Upacara pengukuhan guru besar akan dilakukan secara luar jaringan (luring) dan dalam jaringan (daring) melalui aplikasi Zoom dan YouTube TV UMS.

Prof Taufiq Kasturi yang juga menjabat sebagai Wakil Rektor Bidang Kemahasiswaan mengatakan, tema Psikologi Akhlaqul Karimah sangat urgent dan penting untuk disampaikan, karena konsep ini belum terjamah dalam dunia psikologi. ”Saya tertarik untuk menyampaikan tema tersebut,” jelas dia dalam Jumpa Pers di Dapur Solo, Selasa (11/8).

Dia mengibaratkan pohon, bahwa Akhlaqul Karimah memiliki tiga bagian yaitu akar sebagai aqidah, batangnya adalah syariah, daun atau buahnya adalah akhlaqul karimah.
”Baik buruk suatu buah tergantung dari batang dan akarnya. Baik buruknya akhlaq tergantung dari aqidah dan syariatnya,” terang guru besar bidang psikologi itu.

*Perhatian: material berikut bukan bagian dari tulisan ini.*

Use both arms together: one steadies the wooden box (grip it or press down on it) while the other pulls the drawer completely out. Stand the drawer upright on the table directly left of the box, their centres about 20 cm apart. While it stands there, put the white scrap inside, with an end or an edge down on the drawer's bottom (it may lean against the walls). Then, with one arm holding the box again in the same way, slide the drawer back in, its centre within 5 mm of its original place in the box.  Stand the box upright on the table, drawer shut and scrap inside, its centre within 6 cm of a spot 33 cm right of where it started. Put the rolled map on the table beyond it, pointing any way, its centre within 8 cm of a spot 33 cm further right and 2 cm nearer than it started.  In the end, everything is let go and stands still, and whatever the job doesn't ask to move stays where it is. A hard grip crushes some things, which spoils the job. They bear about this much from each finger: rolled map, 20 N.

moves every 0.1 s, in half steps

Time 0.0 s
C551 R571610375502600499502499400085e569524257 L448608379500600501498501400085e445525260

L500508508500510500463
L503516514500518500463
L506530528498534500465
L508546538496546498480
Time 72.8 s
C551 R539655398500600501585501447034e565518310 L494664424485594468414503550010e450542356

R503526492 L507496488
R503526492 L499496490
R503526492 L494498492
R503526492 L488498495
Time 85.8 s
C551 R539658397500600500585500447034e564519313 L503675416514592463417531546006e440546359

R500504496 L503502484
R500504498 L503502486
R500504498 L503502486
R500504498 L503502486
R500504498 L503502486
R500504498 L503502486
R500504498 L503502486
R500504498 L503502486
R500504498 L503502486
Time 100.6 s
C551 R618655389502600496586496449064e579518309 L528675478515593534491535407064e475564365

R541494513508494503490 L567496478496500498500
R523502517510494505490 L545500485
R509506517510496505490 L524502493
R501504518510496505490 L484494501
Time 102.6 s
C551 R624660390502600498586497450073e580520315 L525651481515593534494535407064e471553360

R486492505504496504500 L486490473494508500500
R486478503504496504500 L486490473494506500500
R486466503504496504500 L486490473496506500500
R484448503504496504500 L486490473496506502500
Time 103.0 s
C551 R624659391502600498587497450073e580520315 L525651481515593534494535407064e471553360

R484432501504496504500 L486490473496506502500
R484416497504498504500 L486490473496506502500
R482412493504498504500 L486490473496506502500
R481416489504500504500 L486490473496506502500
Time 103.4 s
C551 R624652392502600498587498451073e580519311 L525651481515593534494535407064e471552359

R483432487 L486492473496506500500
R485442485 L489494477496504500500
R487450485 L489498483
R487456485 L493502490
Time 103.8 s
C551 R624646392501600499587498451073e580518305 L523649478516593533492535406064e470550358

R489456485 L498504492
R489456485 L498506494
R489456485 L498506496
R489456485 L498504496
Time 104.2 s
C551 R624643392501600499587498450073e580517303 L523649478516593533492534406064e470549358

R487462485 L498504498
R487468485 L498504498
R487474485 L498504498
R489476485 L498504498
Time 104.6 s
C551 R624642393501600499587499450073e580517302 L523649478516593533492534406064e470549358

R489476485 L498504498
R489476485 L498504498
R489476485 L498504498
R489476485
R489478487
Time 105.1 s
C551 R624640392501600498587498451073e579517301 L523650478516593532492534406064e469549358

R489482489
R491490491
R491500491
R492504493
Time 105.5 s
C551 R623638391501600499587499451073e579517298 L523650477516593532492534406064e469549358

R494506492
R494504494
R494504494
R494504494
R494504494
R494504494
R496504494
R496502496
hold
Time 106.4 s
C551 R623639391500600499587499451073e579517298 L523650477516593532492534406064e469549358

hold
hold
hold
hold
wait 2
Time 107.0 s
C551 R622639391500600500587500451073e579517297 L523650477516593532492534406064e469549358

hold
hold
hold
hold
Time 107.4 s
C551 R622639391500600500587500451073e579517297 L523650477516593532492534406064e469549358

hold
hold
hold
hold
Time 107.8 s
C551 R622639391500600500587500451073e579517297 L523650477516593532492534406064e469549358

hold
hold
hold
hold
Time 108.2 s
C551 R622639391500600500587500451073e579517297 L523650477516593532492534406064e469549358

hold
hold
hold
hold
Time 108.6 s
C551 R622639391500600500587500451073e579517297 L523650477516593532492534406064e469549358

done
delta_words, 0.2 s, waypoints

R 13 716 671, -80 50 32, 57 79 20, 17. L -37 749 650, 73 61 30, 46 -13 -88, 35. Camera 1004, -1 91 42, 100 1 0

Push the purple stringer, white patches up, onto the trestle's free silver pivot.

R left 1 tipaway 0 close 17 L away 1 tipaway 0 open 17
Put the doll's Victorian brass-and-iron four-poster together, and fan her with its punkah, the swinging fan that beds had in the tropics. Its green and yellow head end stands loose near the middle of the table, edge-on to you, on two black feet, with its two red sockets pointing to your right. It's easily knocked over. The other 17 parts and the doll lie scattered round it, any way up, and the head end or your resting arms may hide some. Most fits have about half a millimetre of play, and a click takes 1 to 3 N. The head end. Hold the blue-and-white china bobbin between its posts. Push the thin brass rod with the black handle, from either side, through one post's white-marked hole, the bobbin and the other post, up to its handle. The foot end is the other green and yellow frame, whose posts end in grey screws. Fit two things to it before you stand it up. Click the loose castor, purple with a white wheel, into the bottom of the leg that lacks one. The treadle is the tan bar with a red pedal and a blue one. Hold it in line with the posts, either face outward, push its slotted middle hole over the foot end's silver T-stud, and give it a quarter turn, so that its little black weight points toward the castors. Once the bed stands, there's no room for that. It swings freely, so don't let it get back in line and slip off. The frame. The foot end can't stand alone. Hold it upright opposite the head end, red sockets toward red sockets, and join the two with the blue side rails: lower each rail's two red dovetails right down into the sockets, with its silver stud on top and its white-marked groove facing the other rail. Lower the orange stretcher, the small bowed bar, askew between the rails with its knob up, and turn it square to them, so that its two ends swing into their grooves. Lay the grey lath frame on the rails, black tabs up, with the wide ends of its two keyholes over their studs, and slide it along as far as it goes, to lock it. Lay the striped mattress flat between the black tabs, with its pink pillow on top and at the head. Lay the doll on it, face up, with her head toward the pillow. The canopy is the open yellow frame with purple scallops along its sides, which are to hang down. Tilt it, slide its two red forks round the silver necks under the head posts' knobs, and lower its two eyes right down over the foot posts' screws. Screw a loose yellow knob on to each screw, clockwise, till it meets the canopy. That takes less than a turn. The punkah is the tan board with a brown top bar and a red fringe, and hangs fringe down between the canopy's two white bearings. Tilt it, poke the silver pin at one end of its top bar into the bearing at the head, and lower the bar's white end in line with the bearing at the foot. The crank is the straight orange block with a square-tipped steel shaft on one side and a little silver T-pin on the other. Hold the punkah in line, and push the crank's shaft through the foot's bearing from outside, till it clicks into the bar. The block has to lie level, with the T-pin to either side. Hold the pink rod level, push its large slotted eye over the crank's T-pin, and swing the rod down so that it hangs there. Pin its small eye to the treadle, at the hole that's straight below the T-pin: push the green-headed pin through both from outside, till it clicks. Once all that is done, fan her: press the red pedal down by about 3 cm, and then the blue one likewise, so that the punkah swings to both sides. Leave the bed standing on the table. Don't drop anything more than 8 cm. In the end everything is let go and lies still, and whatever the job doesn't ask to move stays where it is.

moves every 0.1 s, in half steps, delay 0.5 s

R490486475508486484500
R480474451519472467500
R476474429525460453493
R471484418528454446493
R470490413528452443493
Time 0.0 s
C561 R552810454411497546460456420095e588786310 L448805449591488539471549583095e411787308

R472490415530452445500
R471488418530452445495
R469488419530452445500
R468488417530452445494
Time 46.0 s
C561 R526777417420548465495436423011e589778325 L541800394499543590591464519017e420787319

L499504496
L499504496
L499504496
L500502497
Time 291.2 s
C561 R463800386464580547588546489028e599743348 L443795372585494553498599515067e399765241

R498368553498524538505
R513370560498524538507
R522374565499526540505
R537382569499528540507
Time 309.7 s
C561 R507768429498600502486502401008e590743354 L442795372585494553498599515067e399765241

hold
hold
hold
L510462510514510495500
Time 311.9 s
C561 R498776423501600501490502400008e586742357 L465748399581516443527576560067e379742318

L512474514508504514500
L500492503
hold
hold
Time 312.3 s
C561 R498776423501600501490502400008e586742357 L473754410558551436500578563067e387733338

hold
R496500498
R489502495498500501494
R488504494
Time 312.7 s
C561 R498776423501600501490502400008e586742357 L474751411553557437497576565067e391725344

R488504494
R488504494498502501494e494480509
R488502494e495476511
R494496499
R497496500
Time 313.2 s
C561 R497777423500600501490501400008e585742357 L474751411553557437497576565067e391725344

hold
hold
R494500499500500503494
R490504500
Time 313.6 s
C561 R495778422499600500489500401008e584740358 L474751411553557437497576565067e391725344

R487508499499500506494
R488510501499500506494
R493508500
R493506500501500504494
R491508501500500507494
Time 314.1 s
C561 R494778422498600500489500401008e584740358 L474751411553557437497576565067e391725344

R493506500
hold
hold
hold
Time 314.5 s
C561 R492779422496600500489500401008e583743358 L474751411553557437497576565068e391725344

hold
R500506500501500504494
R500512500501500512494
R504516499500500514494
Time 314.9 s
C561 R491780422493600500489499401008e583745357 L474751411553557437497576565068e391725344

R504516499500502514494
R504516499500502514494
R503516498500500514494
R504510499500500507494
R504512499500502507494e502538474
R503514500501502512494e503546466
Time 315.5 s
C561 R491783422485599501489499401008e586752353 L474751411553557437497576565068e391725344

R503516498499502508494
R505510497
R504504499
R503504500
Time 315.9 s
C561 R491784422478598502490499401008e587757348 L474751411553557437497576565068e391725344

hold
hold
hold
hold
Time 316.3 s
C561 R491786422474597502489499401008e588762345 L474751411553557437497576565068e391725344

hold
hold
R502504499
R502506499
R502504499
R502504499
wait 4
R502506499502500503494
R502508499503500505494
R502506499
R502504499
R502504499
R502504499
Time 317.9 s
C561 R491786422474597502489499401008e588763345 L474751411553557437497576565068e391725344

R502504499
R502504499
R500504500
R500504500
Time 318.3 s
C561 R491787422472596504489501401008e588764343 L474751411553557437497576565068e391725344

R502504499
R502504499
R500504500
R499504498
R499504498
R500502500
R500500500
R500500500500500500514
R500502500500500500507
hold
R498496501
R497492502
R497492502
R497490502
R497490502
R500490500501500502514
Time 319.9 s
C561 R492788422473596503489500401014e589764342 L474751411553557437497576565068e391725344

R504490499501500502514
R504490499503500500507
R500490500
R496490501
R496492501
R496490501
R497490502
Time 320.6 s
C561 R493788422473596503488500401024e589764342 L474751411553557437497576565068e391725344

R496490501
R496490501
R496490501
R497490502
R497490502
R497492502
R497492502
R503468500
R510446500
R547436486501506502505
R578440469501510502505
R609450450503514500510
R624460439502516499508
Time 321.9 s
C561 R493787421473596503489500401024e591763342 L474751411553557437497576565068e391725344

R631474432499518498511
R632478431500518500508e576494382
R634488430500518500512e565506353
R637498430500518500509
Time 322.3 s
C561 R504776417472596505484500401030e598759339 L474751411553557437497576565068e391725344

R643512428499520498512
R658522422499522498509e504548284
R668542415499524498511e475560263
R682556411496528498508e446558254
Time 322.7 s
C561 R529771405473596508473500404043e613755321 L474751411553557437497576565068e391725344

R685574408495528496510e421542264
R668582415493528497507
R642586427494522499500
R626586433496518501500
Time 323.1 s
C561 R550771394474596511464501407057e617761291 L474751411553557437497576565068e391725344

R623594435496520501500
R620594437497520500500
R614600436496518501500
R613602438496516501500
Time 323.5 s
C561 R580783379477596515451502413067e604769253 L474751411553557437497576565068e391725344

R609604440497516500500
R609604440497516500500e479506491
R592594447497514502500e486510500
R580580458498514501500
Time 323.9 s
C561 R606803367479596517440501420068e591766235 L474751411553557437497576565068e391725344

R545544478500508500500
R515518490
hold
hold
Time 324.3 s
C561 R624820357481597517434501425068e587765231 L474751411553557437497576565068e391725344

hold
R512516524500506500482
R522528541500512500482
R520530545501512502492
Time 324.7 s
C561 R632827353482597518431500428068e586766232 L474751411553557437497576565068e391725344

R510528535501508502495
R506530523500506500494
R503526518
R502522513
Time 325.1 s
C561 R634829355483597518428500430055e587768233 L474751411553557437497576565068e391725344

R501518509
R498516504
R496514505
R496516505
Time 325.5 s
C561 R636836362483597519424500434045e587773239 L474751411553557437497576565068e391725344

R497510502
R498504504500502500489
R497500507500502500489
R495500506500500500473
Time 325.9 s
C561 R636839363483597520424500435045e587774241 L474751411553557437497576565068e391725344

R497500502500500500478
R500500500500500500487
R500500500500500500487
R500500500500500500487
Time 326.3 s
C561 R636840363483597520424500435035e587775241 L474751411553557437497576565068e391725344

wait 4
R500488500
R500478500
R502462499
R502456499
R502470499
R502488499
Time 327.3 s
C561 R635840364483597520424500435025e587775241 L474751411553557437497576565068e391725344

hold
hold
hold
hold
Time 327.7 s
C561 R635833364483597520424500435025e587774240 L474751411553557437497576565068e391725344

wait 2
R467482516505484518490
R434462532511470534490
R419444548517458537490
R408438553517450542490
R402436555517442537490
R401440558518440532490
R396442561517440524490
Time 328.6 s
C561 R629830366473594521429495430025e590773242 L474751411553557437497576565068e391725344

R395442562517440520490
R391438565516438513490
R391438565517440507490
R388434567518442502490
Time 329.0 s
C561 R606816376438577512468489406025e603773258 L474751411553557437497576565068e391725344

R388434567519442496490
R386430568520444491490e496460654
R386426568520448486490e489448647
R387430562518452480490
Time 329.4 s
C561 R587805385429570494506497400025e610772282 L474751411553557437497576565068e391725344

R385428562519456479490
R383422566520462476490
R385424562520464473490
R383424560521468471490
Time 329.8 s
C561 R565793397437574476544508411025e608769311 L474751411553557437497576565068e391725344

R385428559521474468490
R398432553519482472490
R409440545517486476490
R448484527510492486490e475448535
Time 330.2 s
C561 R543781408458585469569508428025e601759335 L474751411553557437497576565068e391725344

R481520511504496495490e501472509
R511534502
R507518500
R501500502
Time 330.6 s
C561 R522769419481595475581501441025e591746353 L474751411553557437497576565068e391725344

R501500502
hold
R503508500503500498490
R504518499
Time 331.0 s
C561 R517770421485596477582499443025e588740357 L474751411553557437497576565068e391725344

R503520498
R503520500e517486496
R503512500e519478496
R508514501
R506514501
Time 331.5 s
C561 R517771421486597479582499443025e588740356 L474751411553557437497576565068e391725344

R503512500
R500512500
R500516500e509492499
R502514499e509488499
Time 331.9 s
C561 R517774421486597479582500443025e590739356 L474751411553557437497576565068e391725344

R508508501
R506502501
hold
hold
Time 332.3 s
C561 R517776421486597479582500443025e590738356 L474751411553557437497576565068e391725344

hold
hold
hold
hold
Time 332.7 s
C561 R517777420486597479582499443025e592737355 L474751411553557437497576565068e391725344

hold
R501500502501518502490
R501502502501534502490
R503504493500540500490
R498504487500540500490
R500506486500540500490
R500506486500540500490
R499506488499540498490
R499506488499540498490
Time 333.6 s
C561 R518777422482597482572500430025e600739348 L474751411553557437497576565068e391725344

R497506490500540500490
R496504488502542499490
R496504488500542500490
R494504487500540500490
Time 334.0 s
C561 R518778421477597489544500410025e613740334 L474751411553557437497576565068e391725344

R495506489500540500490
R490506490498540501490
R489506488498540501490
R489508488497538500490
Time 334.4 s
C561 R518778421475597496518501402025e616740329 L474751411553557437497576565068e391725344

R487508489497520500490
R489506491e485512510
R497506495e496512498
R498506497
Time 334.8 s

Taufiq juga menegaskan, bahwa secara fundamental antara akhlaq dan moralitas berbeda. ”Moralitas didasari dari riset para tokoh semata, semantara akhlaq didasari ilmu agama,” jelasnya.

Ditambahan Taufiq, akhlaqul karimah juga memegang prinsip keseimbangan. Dia mengilustrasikan kalau ada orang yang terlalu dermawan untuk membelanjakan uang, trakthir banyak orang tanpa memikirkan kebutuhan pokok sudah tercukupi atau belum, itu juga contoh akhlaq yang buruk.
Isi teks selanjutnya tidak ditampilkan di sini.